The community participation aspect of the Tiny House Village project is so important. The village helps so many people transition into housing, and the residents talk about how life-changing the community and stability there have been for them. It’s been a really successful part of the neighborhood, and the city of Seattle mostly supports them, but there are definitely still stereotypes and fears and people who don’t understand the positive force of these spaces. A big goal of how we designed this project was neighborhood coloring parties to bring lots of people together in a fun, low-pressure way that would celebrate the village and spark new positive connections around it. Gathering a big group to share paint pens and color in the art banners absolutely cannot happen right now; it’ll be a long time before it’s really safe, but I’m also not willing to totally let go of that community benefit yet. For now, we’re installing the banners of my black-and-white drawings but holding off indefinitely on the participatory part. If things drag on too long, I may have to rethink and strategize new plans for coloring, but I’m hoping eventually we’ll be able to go back to the original plan.
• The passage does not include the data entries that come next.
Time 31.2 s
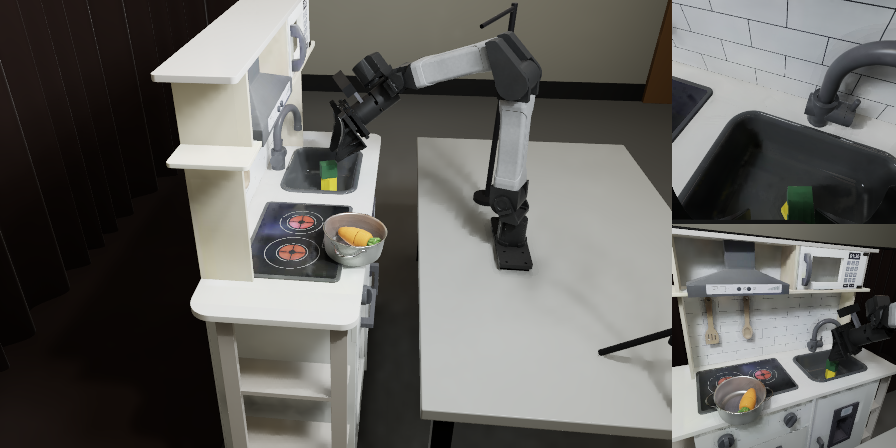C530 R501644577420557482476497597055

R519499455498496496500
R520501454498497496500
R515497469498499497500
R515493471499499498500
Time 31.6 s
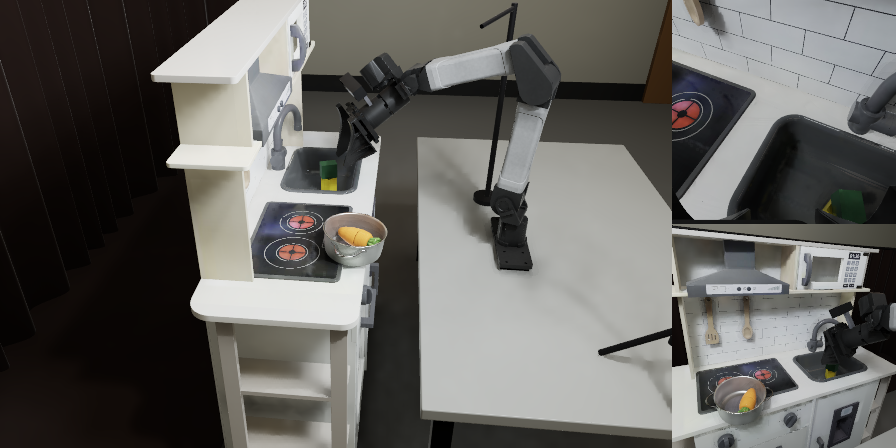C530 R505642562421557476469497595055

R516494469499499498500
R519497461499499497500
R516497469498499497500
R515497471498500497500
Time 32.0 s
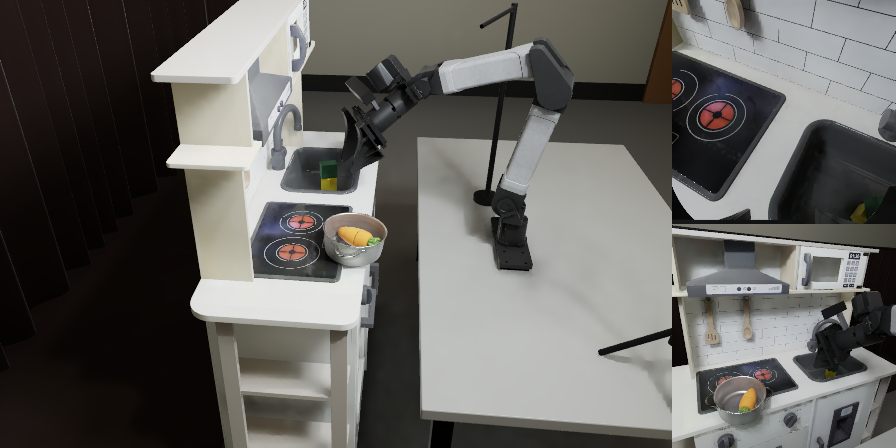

On the other hand, the AIDS Memorial Pathway project is funded by the city and has a much more formal structure, with a firmer timeline and a project manager. For that one, I had to go back and just build the project in a completely different way that would be safe during the pandemic. I interviewed long-term survivors via Zoom and wove their experiences and stories into the art designs, which I will then color in myself. It’s been a huge amount of planning and problem-solving and testing and also a ton of math, because the handmade art I make will get enlarged as vinyl wraps filling 14 window alcoves on a building. I am really looking forward to the part where I’m finally just drawing and coloring!
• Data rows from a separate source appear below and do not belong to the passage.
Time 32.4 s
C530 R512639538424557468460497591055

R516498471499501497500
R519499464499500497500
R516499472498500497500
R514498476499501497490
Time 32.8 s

It’s funny you ask about writing more, because I just started a year-long writing fellowship at Hugo House in Seattle, with an incredible cohort of writers. Getting to know them has been this joyful surprise of new friendships and creative support amidst this time of distancing — an unexpected, totally delightful privilege. I’m really excited for what’s ahead with everybody’s writing! But I’ll admit that personally I’m having a hard time writing right now. I’ve managed to keep going with those big art projects, but like a lot of people I’m also really struggling with focus and energy.

Drawing is a really comforting activity for me, but my writing is kind of the opposite. It tends to stir things up. I love being able to write. I need to express certain things that way, but the actual process unsettles me emotionally in a way I’m not sure I can handle right now. I’m trying though. It really helps to be connected with these other writers, who are all grappling with the world right now in such smart, kind, thoughtful, and tough ways. I’m grateful for just learning how to be there for each other, help each other keep going with our work, but also be validating about the ways in which it’s just hard right now. It’s great that some people out there are having huge creative bursts, but it’s also really okay to admit that there’s a ton of trauma to deal with. Sometimes making your art helps with that, and sometimes you just need a break to take care of yourself, take care of your friends, your community, and each other.